Based on this, the above methods were applied to the prediction of financial distress of listed companies in this paper. The prediction results show that, among the six indicators affecting the financial distress of listed companies, the indicators per share have the greatest influence on the financial distress of listed companies, followed by the indicators of profitability and capital structure, and then the indicators of revenue quality and operating capacity. The indicators of solvency have the weakest influence on the financial distress of listed companies.
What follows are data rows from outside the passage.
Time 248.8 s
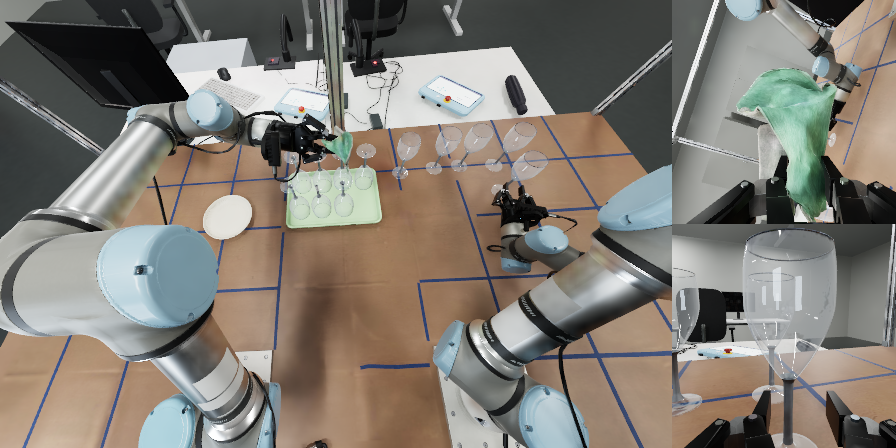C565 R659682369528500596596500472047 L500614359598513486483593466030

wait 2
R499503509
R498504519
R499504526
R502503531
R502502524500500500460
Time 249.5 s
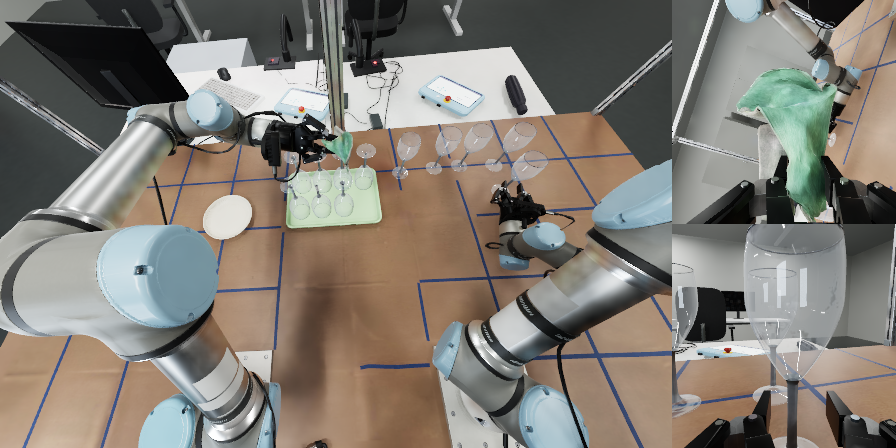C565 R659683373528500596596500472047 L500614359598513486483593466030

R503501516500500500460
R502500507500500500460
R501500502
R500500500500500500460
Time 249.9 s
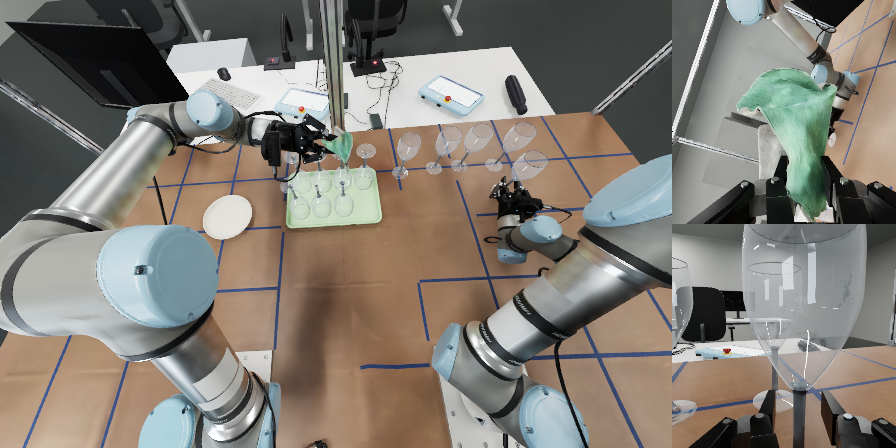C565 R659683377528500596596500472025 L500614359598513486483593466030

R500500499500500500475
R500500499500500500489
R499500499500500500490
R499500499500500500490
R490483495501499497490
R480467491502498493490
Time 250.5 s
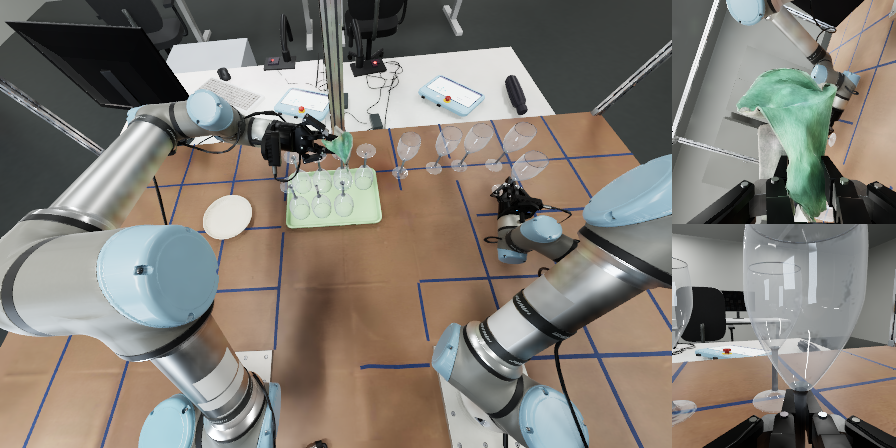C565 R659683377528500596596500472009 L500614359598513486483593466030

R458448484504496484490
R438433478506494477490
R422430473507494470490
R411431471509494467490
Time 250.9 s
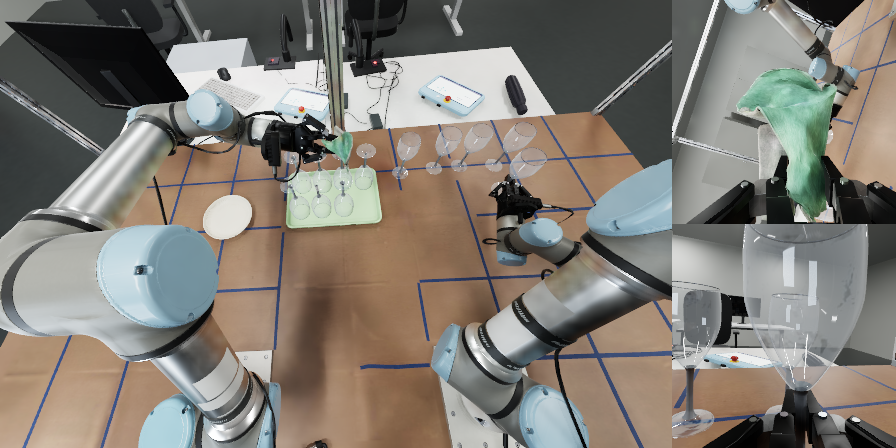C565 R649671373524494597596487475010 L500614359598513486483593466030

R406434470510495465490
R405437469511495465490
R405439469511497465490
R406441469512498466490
Through modeling 100 times with 29 indicators from the six aspects, 15 indicators were selected each time, and 5 indicators were selected with a frequency between 90 and 100. Listed companies can assess the financial situation with the 20 indicators and make early warn of their possible financial distress in advance with higher precision.
Appendix: Supplementary Data
Supplementary data to this article can be found online at https://doi.org/10.1016/j.jnlest.2024.100246.
Disclosures
The authors declare no conflicts of interest.